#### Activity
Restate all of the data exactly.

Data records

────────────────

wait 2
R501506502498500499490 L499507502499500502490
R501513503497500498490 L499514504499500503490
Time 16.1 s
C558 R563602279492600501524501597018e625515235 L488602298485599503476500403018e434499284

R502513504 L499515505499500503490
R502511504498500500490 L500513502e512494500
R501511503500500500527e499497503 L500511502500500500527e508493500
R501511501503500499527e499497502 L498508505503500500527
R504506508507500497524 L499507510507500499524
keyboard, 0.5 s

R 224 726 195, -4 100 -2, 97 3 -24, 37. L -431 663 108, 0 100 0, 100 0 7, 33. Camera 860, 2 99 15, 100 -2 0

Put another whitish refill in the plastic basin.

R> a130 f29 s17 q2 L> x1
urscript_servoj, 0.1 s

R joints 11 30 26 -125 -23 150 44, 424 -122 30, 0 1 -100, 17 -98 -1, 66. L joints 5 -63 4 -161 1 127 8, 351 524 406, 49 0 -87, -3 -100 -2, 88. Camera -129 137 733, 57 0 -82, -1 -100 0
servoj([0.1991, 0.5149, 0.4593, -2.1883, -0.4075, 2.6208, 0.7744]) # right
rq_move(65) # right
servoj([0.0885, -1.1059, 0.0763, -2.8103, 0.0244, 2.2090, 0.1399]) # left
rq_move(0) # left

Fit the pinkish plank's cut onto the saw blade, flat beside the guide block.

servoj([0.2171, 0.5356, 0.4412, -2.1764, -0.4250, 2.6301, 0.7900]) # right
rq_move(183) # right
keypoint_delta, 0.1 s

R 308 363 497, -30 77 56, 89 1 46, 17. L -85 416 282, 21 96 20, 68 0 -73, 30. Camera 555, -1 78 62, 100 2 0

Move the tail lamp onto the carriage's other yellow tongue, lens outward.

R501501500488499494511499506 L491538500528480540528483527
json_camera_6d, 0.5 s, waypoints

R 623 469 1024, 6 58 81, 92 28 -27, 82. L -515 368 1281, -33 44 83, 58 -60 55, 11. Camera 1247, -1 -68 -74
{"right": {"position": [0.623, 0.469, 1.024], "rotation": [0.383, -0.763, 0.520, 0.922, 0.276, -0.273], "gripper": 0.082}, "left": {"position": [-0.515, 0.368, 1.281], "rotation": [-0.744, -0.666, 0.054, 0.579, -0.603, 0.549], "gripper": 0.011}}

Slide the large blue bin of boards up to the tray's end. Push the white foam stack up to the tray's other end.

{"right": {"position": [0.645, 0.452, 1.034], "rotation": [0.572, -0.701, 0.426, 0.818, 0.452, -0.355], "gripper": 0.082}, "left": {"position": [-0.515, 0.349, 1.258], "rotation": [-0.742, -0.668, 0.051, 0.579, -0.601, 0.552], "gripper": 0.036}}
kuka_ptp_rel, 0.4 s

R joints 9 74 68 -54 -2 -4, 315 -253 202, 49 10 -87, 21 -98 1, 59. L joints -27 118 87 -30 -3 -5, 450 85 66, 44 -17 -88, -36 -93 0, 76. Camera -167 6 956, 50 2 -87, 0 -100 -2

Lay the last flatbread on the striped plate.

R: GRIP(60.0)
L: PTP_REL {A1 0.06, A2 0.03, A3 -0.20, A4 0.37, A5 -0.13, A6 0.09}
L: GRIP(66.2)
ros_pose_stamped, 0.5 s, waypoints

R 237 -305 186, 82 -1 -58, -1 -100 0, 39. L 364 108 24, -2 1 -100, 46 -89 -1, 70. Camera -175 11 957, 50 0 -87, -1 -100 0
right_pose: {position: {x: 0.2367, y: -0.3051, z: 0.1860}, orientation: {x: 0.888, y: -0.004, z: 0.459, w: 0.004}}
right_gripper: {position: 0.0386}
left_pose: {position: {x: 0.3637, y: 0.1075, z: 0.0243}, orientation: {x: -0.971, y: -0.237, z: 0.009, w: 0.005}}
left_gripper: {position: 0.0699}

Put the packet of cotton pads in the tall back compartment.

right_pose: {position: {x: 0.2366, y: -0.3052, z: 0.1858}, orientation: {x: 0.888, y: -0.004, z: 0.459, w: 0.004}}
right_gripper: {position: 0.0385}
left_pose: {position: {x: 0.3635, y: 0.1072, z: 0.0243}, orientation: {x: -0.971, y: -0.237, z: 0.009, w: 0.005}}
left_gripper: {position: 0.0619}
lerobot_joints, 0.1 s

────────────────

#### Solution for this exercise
wait 2
R501506502498500499490 L499507502499500502490
R501513503497500498490 L499514504499500503490
Time 16.1 s
C558 R563602279492600501524501597018e625515235 L488602298485599503476500403018e434499284

R502513504 L499515505499500503490
R502511504498500500490 L500513502e512494500
R501511503500500500527e499497503 L500511502500500500527e508493500
R501511501503500499527e499497502 L498508505503500500527
R504506508507500497524 L499507510507500499524
keyboard, 0.5 s

R 224 726 195, -4 100 -2, 97 3 -24, 37. L -431 663 108, 0 100 0, 100 0 7, 33. Camera 860, 2 99 15, 100 -2 0

Put another whitish refill in the plastic basin.

R> a130 f29 s17 q2 L> x1
urscript_servoj, 0.1 s

R joints 11 30 26 -125 -23 150 44, 424 -122 30, 0 1 -100, 17 -98 -1, 66. L joints 5 -63 4 -161 1 127 8, 351 524 406, 49 0 -87, -3 -100 -2, 88. Camera -129 137 733, 57 0 -82, -1 -100 0
servoj([0.1991, 0.5149, 0.4593, -2.1883, -0.4075, 2.6208, 0.7744]) # right
rq_move(65) # right
servoj([0.0885, -1.1059, 0.0763, -2.8103, 0.0244, 2.2090, 0.1399]) # left
rq_move(0) # left

Fit the pinkish plank's cut onto the saw blade, flat beside the guide block.

servoj([0.2171, 0.5356, 0.4412, -2.1764, -0.4250, 2.6301, 0.7900]) # right
rq_move(183) # right
keypoint_delta, 0.1 s

R 308 363 497, -30 77 56, 89 1 46, 17. L -85 416 282, 21 96 20, 68 0 -73, 30. Camera 555, -1 78 62, 100 2 0

Move the tail lamp onto the carriage's other yellow tongue, lens outward.

R501501500488499494511499506 L491538500528480540528483527
json_camera_6d, 0.5 s, waypoints

R 623 469 1024, 6 58 81, 92 28 -27, 82. L -515 368 1281, -33 44 83, 58 -60 55, 11. Camera 1247, -1 -68 -74
{"right": {"position": [0.623, 0.469, 1.024], "rotation": [0.383, -0.763, 0.520, 0.922, 0.276, -0.273], "gripper": 0.082}, "left": {"position": [-0.515, 0.368, 1.281], "rotation": [-0.744, -0.666, 0.054, 0.579, -0.603, 0.549], "gripper": 0.011}}

Slide the large blue bin of boards up to the tray's end. Push the white foam stack up to the tray's other end.

{"right": {"position": [0.645, 0.452, 1.034], "rotation": [0.572, -0.701, 0.426, 0.818, 0.452, -0.355], "gripper": 0.082}, "left": {"position": [-0.515, 0.349, 1.258], "rotation": [-0.742, -0.668, 0.051, 0.579, -0.601, 0.552], "gripper": 0.036}}
kuka_ptp_rel, 0.4 s

R joints 9 74 68 -54 -2 -4, 315 -253 202, 49 10 -87, 21 -98 1, 59. L joints -27 118 87 -30 -3 -5, 450 85 66, 44 -17 -88, -36 -93 0, 76. Camera -167 6 956, 50 2 -87, 0 -100 -2

Lay the last flatbread on the striped plate.

R: GRIP(60.0)
L: PTP_REL {A1 0.06, A2 0.03, A3 -0.20, A4 0.37, A5 -0.13, A6 0.09}
L: GRIP(66.2)
ros_pose_stamped, 0.5 s, waypoints

R 237 -305 186, 82 -1 -58, -1 -100 0, 39. L 364 108 24, -2 1 -100, 46 -89 -1, 70. Camera -175 11 957, 50 0 -87, -1 -100 0
right_pose: {position: {x: 0.2367, y: -0.3051, z: 0.1860}, orientation: {x: 0.888, y: -0.004, z: 0.459, w: 0.004}}
right_gripper: {position: 0.0386}
left_pose: {position: {x: 0.3637, y: 0.1075, z: 0.0243}, orientation: {x: -0.971, y: -0.237, z: 0.009, w: 0.005}}
left_gripper: {position: 0.0699}

Put the packet of cotton pads in the tall back compartment.

right_pose: {position: {x: 0.2366, y: -0.3052, z: 0.1858}, orientation: {x: 0.888, y: -0.004, z: 0.459, w: 0.004}}
right_gripper: {position: 0.0385}
left_pose: {position: {x: 0.3635, y: 0.1072, z: 0.0243}, orientation: {x: -0.971, y: -0.237, z: 0.009, w: 0.005}}
left_gripper: {position: 0.0619}
lerobot_joints, 0.1 s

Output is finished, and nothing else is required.